In contrast to the market’s anticipation of a draw of 167,000 barrels, the American Petroleum Institute (API) released their estimate of a 3.06 million barrel decline in US crude oil stockpiles late on Tuesday.

A significant drop in inventory suggests an increase in US crude demand, allaying market fears about declining demand.

A recent increase in coronavirus cases in China, the second-largest oil consumer in the world, raised worries about the country’s economic recovery and restrained price hikes despite loosening pandemic restrictions.

In light of “recurrent Covid-19 outbreaks, the potential for further mobility restrictions, and precautionary behavior to halt the spread of the virus could contribute to a longer-than-expected disruption in economic activity,” the World Bank on Tuesday lowered China’s GDP prediction for both 2022 and 2023.

The bank’s December economic assessment predicts that the Chinese economy will expand by 2.7 percent this year. Prior projections called for growth of 2.8% in 2022.
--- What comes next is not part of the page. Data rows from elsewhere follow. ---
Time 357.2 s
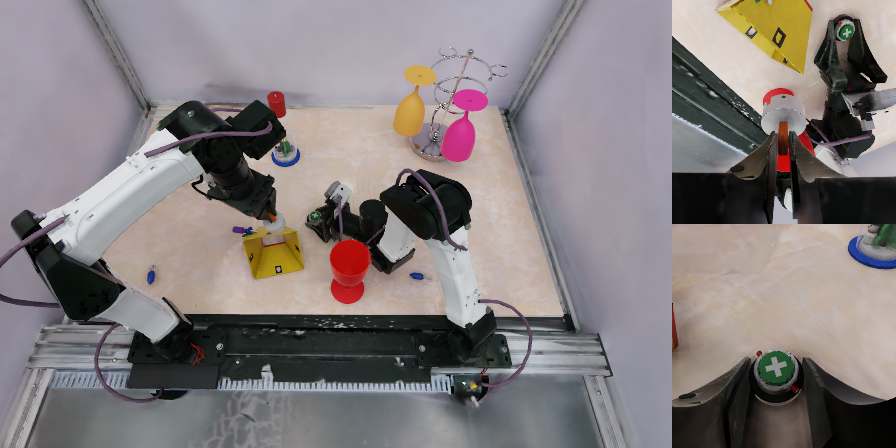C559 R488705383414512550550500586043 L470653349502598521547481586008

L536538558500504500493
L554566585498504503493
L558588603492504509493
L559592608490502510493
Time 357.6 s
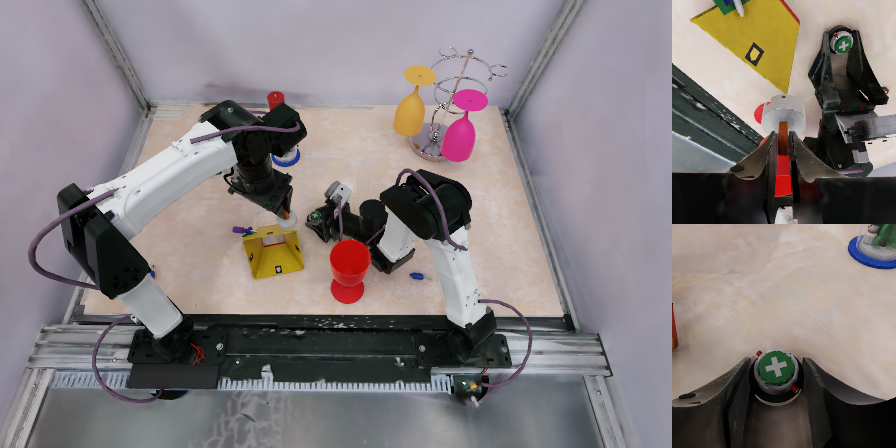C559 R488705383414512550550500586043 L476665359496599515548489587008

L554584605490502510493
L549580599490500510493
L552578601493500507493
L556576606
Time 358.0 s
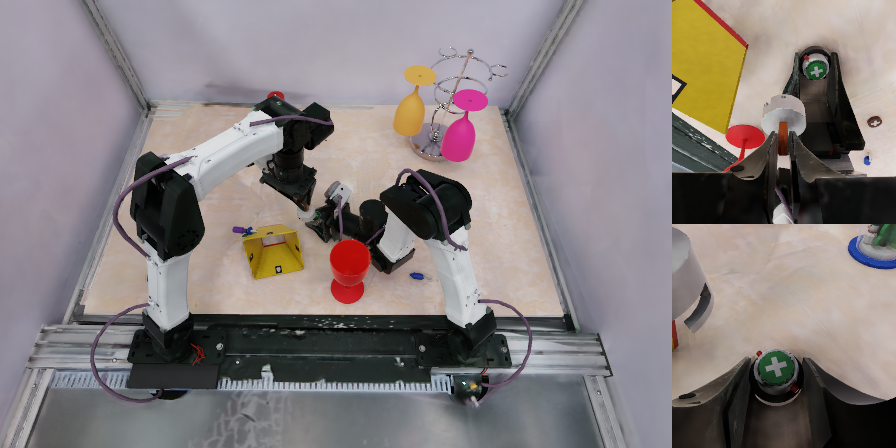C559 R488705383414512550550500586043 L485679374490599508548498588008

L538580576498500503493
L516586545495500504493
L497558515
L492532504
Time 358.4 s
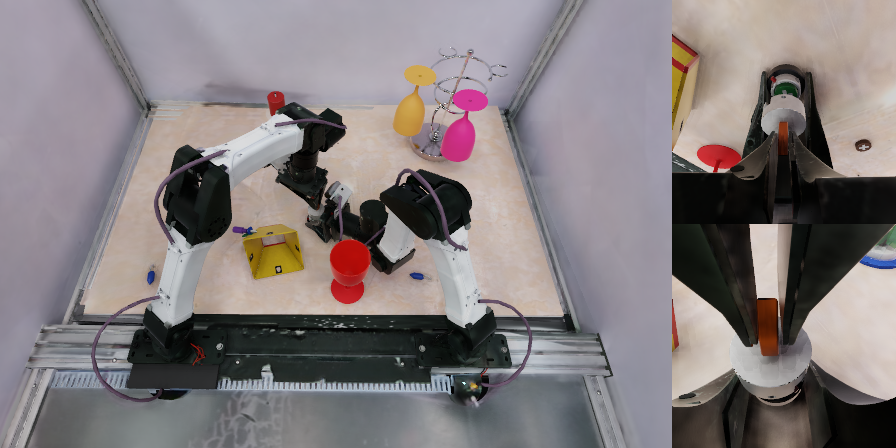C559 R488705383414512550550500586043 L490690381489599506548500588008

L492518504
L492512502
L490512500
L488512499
Following a reopening of the economy, growth is anticipated to rebound to 4.3 percent next year, which has been downgraded from 4.5 percent in the bank’s previous forecast.

The US Energy Department on Friday stated it would repurchase oil to refill the nation’s Strategic Petroleum Reserve (SPR) after releasing 180 million barrels over many months to fend off rising energy prices, supporting price increases.

The government said that on January 13, bidding to fix rates for deliveries in February will begin.